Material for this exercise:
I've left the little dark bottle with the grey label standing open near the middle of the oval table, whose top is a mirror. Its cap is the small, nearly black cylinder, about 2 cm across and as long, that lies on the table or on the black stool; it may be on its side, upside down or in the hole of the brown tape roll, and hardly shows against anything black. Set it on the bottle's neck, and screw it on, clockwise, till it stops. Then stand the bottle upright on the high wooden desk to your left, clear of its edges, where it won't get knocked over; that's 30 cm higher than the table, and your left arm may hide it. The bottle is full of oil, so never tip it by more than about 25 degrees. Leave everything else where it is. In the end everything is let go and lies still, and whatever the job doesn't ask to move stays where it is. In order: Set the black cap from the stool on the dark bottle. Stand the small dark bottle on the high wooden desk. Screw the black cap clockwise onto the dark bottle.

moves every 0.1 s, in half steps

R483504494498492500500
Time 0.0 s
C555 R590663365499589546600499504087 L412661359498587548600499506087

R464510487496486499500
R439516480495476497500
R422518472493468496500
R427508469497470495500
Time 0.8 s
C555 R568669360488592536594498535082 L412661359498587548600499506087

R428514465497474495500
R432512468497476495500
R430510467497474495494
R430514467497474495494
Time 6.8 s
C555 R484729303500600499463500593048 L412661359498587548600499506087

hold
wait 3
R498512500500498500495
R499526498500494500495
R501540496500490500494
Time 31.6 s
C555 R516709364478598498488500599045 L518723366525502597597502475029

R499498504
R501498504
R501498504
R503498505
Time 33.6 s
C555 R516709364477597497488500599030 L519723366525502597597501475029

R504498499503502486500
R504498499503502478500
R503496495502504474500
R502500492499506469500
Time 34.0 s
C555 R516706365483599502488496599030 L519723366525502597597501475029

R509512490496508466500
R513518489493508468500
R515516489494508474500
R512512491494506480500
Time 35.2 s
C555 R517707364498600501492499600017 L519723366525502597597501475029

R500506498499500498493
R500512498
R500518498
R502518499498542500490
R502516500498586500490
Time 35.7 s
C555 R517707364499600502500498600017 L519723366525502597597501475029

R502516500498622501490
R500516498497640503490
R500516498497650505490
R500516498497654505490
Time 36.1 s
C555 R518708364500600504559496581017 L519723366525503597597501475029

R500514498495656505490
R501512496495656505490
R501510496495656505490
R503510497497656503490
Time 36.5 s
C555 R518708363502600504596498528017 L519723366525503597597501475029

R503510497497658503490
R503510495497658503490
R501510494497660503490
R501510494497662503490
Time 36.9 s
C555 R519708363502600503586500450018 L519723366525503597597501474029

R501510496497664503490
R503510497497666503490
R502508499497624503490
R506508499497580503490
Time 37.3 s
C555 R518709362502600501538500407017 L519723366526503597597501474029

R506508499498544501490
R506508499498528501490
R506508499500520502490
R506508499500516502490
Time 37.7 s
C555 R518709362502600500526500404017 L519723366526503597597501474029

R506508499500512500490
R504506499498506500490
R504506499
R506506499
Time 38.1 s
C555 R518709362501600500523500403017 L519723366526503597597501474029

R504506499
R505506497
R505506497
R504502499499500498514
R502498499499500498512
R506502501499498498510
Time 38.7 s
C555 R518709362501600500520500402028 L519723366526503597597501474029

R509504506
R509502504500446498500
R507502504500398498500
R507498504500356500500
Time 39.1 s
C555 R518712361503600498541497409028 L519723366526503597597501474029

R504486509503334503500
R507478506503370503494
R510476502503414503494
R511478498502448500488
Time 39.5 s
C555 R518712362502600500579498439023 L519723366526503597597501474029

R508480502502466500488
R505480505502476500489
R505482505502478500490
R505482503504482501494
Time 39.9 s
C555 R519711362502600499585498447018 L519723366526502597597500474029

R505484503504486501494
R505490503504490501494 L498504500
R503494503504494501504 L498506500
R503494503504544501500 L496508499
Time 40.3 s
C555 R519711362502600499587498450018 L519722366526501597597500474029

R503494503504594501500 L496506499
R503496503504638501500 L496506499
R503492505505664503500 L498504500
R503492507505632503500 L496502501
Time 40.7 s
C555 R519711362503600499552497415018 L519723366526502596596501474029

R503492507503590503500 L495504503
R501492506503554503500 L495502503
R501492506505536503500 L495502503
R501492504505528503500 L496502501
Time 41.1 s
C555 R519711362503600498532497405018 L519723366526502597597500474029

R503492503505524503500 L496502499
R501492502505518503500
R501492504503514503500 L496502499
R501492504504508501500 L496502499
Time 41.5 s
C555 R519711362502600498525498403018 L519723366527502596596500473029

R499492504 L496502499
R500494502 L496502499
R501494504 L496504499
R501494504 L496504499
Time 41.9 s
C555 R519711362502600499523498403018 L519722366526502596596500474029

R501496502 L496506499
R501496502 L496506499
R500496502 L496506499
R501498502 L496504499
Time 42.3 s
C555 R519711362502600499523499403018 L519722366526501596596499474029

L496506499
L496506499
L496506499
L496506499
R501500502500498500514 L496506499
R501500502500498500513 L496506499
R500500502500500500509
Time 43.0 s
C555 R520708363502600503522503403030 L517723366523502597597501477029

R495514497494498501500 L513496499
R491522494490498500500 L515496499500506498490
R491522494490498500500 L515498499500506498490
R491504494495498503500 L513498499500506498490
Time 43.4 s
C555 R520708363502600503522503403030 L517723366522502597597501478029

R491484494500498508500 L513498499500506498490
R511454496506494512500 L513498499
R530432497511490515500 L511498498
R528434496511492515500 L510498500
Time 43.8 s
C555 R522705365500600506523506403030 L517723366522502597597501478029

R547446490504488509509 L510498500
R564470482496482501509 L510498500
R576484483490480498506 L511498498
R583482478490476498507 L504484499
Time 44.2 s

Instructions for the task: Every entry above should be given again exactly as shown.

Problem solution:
I've left the little dark bottle with the grey label standing open near the middle of the oval table, whose top is a mirror. Its cap is the small, nearly black cylinder, about 2 cm across and as long, that lies on the table or on the black stool; it may be on its side, upside down or in the hole of the brown tape roll, and hardly shows against anything black. Set it on the bottle's neck, and screw it on, clockwise, till it stops. Then stand the bottle upright on the high wooden desk to your left, clear of its edges, where it won't get knocked over; that's 30 cm higher than the table, and your left arm may hide it. The bottle is full of oil, so never tip it by more than about 25 degrees. Leave everything else where it is. In the end everything is let go and lies still, and whatever the job doesn't ask to move stays where it is. In order: Set the black cap from the stool on the dark bottle. Stand the small dark bottle on the high wooden desk. Screw the black cap clockwise onto the dark bottle.

moves every 0.1 s, in half steps

R483504494498492500500
Time 0.0 s
C555 R590663365499589546600499504087 L412661359498587548600499506087

R464510487496486499500
R439516480495476497500
R422518472493468496500
R427508469497470495500
Time 0.8 s
C555 R568669360488592536594498535082 L412661359498587548600499506087

R428514465497474495500
R432512468497476495500
R430510467497474495494
R430514467497474495494
Time 6.8 s
C555 R484729303500600499463500593048 L412661359498587548600499506087

hold
wait 3
R498512500500498500495
R499526498500494500495
R501540496500490500494
Time 31.6 s
C555 R516709364478598498488500599045 L518723366525502597597502475029

R499498504
R501498504
R501498504
R503498505
Time 33.6 s
C555 R516709364477597497488500599030 L519723366525502597597501475029

R504498499503502486500
R504498499503502478500
R503496495502504474500
R502500492499506469500
Time 34.0 s
C555 R516706365483599502488496599030 L519723366525502597597501475029

R509512490496508466500
R513518489493508468500
R515516489494508474500
R512512491494506480500
Time 35.2 s
C555 R517707364498600501492499600017 L519723366525502597597501475029

R500506498499500498493
R500512498
R500518498
R502518499498542500490
R502516500498586500490
Time 35.7 s
C555 R517707364499600502500498600017 L519723366525502597597501475029

R502516500498622501490
R500516498497640503490
R500516498497650505490
R500516498497654505490
Time 36.1 s
C555 R518708364500600504559496581017 L519723366525503597597501475029

R500514498495656505490
R501512496495656505490
R501510496495656505490
R503510497497656503490
Time 36.5 s
C555 R518708363502600504596498528017 L519723366525503597597501475029

R503510497497658503490
R503510495497658503490
R501510494497660503490
R501510494497662503490
Time 36.9 s
C555 R519708363502600503586500450018 L519723366525503597597501474029

R501510496497664503490
R503510497497666503490
R502508499497624503490
R506508499497580503490
Time 37.3 s
C555 R518709362502600501538500407017 L519723366526503597597501474029

R506508499498544501490
R506508499498528501490
R506508499500520502490
R506508499500516502490
Time 37.7 s
C555 R518709362502600500526500404017 L519723366526503597597501474029

R506508499500512500490
R504506499498506500490
R504506499
R506506499
Time 38.1 s
C555 R518709362501600500523500403017 L519723366526503597597501474029

R504506499
R505506497
R505506497
R504502499499500498514
R502498499499500498512
R506502501499498498510
Time 38.7 s
C555 R518709362501600500520500402028 L519723366526503597597501474029

R509504506
R509502504500446498500
R507502504500398498500
R507498504500356500500
Time 39.1 s
C555 R518712361503600498541497409028 L519723366526503597597501474029

R504486509503334503500
R507478506503370503494
R510476502503414503494
R511478498502448500488
Time 39.5 s
C555 R518712362502600500579498439023 L519723366526503597597501474029

R508480502502466500488
R505480505502476500489
R505482505502478500490
R505482503504482501494
Time 39.9 s
C555 R519711362502600499585498447018 L519723366526502597597500474029

R505484503504486501494
R505490503504490501494 L498504500
R503494503504494501504 L498506500
R503494503504544501500 L496508499
Time 40.3 s
C555 R519711362502600499587498450018 L519722366526501597597500474029

R503494503504594501500 L496506499
R503496503504638501500 L496506499
R503492505505664503500 L498504500
R503492507505632503500 L496502501
Time 40.7 s
C555 R519711362503600499552497415018 L519723366526502596596501474029

R503492507503590503500 L495504503
R501492506503554503500 L495502503
R501492506505536503500 L495502503
R501492504505528503500 L496502501
Time 41.1 s
C555 R519711362503600498532497405018 L519723366526502597597500474029

R503492503505524503500 L496502499
R501492502505518503500
R501492504503514503500 L496502499
R501492504504508501500 L496502499
Time 41.5 s
C555 R519711362502600498525498403018 L519723366527502596596500473029

R499492504 L496502499
R500494502 L496502499
R501494504 L496504499
R501494504 L496504499
Time 41.9 s
C555 R519711362502600499523498403018 L519722366526502596596500474029

R501496502 L496506499
R501496502 L496506499
R500496502 L496506499
R501498502 L496504499
Time 42.3 s
C555 R519711362502600499523499403018 L519722366526501596596499474029

L496506499
L496506499
L496506499
L496506499
R501500502500498500514 L496506499
R501500502500498500513 L496506499
R500500502500500500509
Time 43.0 s
C555 R520708363502600503522503403030 L517723366523502597597501477029

R495514497494498501500 L513496499
R491522494490498500500 L515496499500506498490
R491522494490498500500 L515498499500506498490
R491504494495498503500 L513498499500506498490
Time 43.4 s
C555 R520708363502600503522503403030 L517723366522502597597501478029

R491484494500498508500 L513498499500506498490
R511454496506494512500 L513498499
R530432497511490515500 L511498498
R528434496511492515500 L510498500
Time 43.8 s
C555 R522705365500600506523506403030 L517723366522502597597501478029

R547446490504488509509 L510498500
R564470482496482501509 L510498500
R576484483490480498506 L511498498
R583482478490476498507 L504484499
Time 44.2 s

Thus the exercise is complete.